Los eventos evidencian que, hasta hoy, los pobladores andinos asumen erróneamente al cóndor como ave de rapiña. Esta situación, al igual que el afán por controlar a pumas y zorros en pos del bienestar del ganado, lleva a convertir sus territorios en trampas tóxicas. A esta amenaza se suman la cacería y el riesgo de intoxicación por consumo de animales abatidos con munición de plomo. Adicionalmente, esta especie se ve afectada por la captura con fines turísticos, de exhibición o festivos; la competencia con perros por alimento; y la reducción del hábitat natural.

Además, la biología reproductiva de la especie juega en contra: de naturaleza monógama, los cóndores ponen un único huevo por nidada y tienen ciclos de procreación de entre 2 y 3 años. Los polluelos adquieren independencia hacia los 18 meses de edad y alcanzan la madurez sexual hasta los 6 años.

Las estimaciones de población de cóndores son imprecisas, aunque se sabe que su tendencia es decreciente. Según BirdLife International, existen alrededor de 10.000 ejemplares a nivel mundial, incluyendo 6.700 individuos maduros. Argentina, Chile, Perú y Bolivia concentran la mayoría de los ejemplares.

La información pertinente a Bolivia es escasa, pero los especímenes presentes en el país son predominantemente jóvenes, lo que podría ser indicativo de buena salud poblacional. Brasil, Paraguay, y probablemente Venezuela, disponen sólo de visitantes ocasionales. Por su parte, las muertes registradas en Argentina desde 2017, si bien no suponen un retroceso sensible en términos de la población total del país, resultan significativas en cuanto a las poblaciones del norte de los Andes, así como a la lenta reproducción de la especie.

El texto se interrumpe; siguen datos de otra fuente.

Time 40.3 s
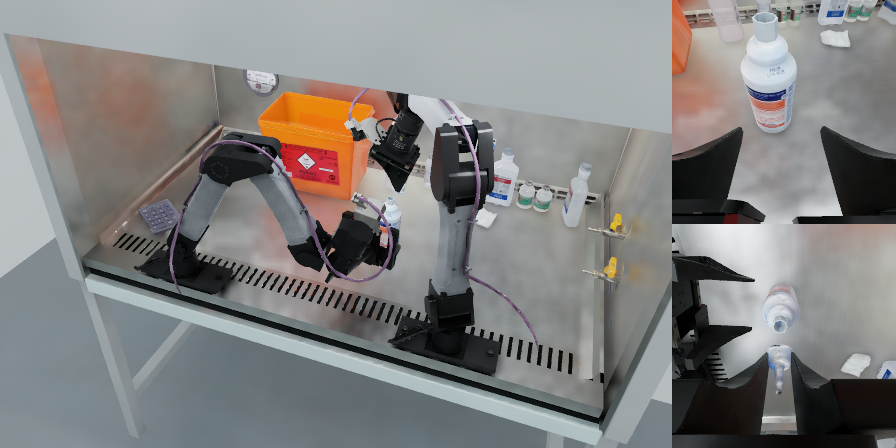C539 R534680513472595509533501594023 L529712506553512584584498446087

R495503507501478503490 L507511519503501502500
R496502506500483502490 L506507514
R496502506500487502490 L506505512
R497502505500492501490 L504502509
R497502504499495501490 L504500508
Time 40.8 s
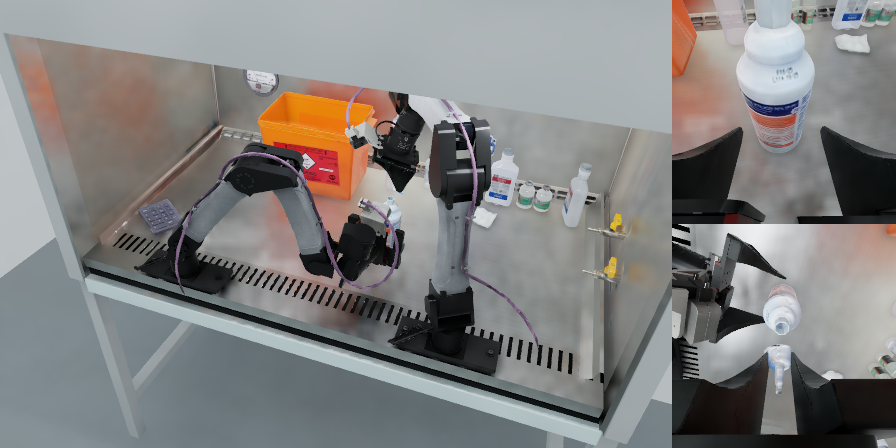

Labores adelantadas en la región

Todas las naciones andinas sancionan los delitos contra especies amenazadas. Sin embargo, los esfuerzos respecto al cóndor avanzan de forma distinta. En 1990 y 1991, Chile y Argentina respectivamente emprendieron la labor de estudio y preservación del ave. En marzo de 2000, con ocasión del primer encuentro internacional de conservacionistas, se sentaron bases para el Programa Binacional de Conservación del Cóndor Andino Chile - Argentina. La iniciativa, con participación gubernamental y no gubernamental, ha permitido reintroducir 167 especímenes a lo largo de los Andes.

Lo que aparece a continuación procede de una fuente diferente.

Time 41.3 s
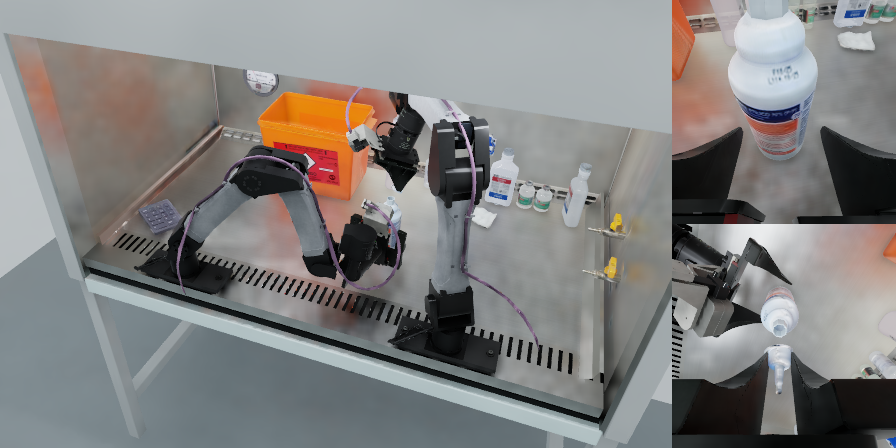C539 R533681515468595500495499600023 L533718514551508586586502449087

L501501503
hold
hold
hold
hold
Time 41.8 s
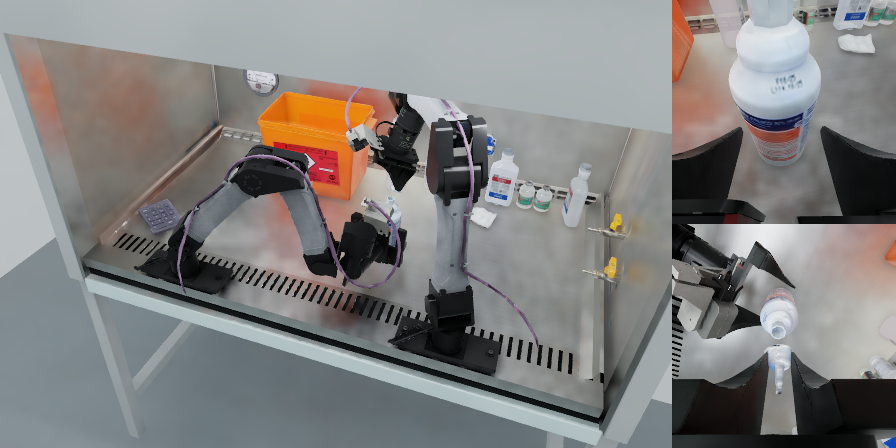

Colombia emprendió en 1989 la cría del cóndor en cautiverio y la liberación de ejemplares provenientes de zoológicos estadounidenses. En 2006, se creó el Programa Nacional para la Conservación del Cóndor Andino, como parte del cual se involucra a las comunidades locales en calidad de guarda-cóndores.

Ecuador, a su vez, comenzó a desarrollar en 2009 la Estrategia de Conservación del Cóndor Andino, en cuyo marco se consolidó un censo nacional de la especie (2015). A la fecha se trabaja en la creación de una zona de salvaguarda al sur del país, con extensión de 34.000 hectáreas.

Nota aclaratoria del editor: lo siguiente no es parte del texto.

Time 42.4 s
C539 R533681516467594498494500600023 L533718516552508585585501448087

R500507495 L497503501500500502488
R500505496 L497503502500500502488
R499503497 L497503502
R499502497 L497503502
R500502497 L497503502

Bolivia, aunque cuenta con iniciativas no gubernamentales, carece de un programa estatal de protección. Venezuela, donde por décadas la población del cóndor ha sido escasa o inexistente, fue escenario de la introducción de 13 especímenes entre 1993 y 2001. Sin embargo, los animales al parecer no se establecieron en el territorio, por lo que su monitoreo fue suspendido. Perú, entre tanto, sólo tuvo proyectos de conservación regionalizados de carácter no gubernamental hasta 2013. 

Se debe destacar que una nueva gesta tuvo inicio en Argentina para proteger al cóndor. Entidades del Estado, ONGs y ciudadanía demandan la promulgación de una ley que permita la trazabilidad de la compraventa y uso de agentes agrotóxicos, facilitando la identificación de responsables. Esto considerando que los agroquímicos no sólo causan la muerte de carroñeros por su utilización en cebos, sino que también contaminan el suelo y el agua, poniendo en riesgo a todas las formas de vida. La iniciativa, a la espera de atención por parte del legislativo argentino, es un ejemplo para las demás naciones de la región, donde el maltrato y sacrificio de vida silvestre son hechos recurrentes y silenciosos.